Желтая бабочка между оконными рамами лежала, распластав крылья. А за окном крупными хлопьями падал снег. Деревья в саду стояли неподвижно, укутанные в снежные покрывала. Утреннюю тишину нарушали редкие крики ворон, которые, перепрыгивая с ветки на ветку, стряхивали снег, и он беззвучно опадал на землю. Подойдя к окну, Маренн отодвинула тяжелую фиолетовую штору и наклонилась к стеклу, рассматривая бабочку.

– Она залетела сюда случайно в ясный летний день, когда окно было открыто, – произнесла она негромко. – А вылететь уже не смогла. Так и осталась здесь – напоминанием о лете в холодный зимний день. Это могло быть совсем недавно, прошлым летом, когда Женевьева мыла окна в моей детской комнате, а могло быть и давно, еще тогда, когда я была ребенком, просто я этого не заметила. Как ты думаешь? – она повернулась к Рауху. Он стоял за ее спиной, глядя на заснеженный сад.

– Я сомневаюсь, что этой бабочке столько лет. – Фриц пожал плечами. – Она давно бы истлела. Скорее всего, запорхнула осенью, где-нибудь в сентябре.

– Ты прав, конечно. – Маренн улыбнулась и прислонилась виском к его плечу. – Но хочется думать, что это посланница из моего детства. Жаль, что Отто запретил зажигать свет в целях маскировки. Я бы хотела показать тебе мои детские рисунки и фотографии Штефана, когда он был совсем маленьким. Женевьева все заботливо хранит. А я помню каждую царапину на старинной мебели, которую я оставила, играя, и за которую моя воспитательница австрийская графиня Гизелла Шантал меня ругала. Правда, обычно недолго.

– Твоя домоправительница всерьез испугалась, когда к ней в дом вдруг ввалился целый отряд «американцев», разговаривавших по-немецки. – Раух повернул ее голову к себе и, глядя в прозрачные зеленоватые глаза, убрал темный локон, упавший ей на щеку. – По-моему, она до сих пор еще не пришла в себя от нашего визита, хотя и старается не показывать вида.

– Да, для Женевьевы это была неожиданность, – согласилась Маренн. – Но ее семья живет в этом доме не один век, столько же практически, сколько здесь живут и Монморанси, а это, считай, еще с царствования короля Людовика Четырнадцатого.
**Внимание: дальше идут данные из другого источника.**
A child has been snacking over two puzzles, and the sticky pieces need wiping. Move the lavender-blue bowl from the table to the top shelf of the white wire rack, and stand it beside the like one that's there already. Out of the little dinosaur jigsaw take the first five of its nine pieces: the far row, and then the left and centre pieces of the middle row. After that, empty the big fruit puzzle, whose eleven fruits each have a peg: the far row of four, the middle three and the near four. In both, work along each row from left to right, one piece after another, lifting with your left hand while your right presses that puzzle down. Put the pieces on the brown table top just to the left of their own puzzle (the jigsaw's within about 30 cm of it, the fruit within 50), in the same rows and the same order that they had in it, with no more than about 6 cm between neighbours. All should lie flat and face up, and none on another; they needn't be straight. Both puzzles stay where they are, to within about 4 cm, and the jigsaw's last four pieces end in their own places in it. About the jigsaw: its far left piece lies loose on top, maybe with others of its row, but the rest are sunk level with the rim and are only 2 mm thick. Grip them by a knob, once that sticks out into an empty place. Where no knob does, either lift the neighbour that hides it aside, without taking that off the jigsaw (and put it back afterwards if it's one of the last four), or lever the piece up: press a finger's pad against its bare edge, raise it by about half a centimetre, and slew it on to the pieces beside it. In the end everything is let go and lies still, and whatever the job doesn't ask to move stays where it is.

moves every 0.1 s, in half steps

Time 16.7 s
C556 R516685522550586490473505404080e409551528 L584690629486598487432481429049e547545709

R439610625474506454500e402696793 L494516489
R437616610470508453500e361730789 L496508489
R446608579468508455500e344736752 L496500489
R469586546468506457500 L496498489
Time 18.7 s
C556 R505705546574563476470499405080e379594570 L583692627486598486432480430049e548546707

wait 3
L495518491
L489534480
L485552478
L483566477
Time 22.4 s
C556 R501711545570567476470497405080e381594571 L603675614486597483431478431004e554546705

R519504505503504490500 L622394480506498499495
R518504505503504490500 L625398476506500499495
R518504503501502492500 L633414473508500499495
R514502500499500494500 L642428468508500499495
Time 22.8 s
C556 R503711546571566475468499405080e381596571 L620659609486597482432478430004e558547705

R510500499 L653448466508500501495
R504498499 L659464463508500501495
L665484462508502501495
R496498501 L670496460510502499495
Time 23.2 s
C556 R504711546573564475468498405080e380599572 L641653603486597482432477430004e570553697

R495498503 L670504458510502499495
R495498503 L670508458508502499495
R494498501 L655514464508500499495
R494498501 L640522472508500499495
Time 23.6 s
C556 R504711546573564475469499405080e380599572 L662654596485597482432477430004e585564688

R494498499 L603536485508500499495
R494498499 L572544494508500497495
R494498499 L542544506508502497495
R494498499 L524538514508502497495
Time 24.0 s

Они привыкли ничему не удивляться. Эта привычка передается у них по наследству. Женевьева знает, что я нахожусь сейчас в рейхе, и вполне отдает себе отчет, что, когда по соседству с нашим домом расположился штаб американского генерала, я не имею возможности заранее предупредить о ее приезде из Берлина.

Она сделала паузу. Затем, отстранившись, повернулась, глядя ему в лицу. Спросила прямо.

– Отто сказал, ты будешь изображать пленного и постараешься добиться того, чтобы тебя доставили на допрос к самому Эйзенхауэру. Цилле изготовил взрывчатку, которую ты спрячешь при себе и используешь в подходящий момент. Это значит, что ты, – она запнулась. – Ты не успеешь, – длинные темные ресницы дрогнули, она никак не решалась произнести вслух мысль, которая отчаянно ее беспокоила.

– Ты хочешь сказать, не успею уйти, погибну вместе с американским главнокомандующим? – спросил он мягко, облегчая ей задачу. – Признаться, это не исключается, конечно, – добавил он осторожно. – Но я постараюсь, Мари, тебя не расстраивать, – он усмехнулся.

– А что это за взрывчатка, которую изготовил Цилле? – спросила она. – Отто сказал, главное, чтобы она не оказалась рядом с электричеством. Но это же невозможно обеспечить. В штабе Эйзенхауэра предостаточно электрических приборов.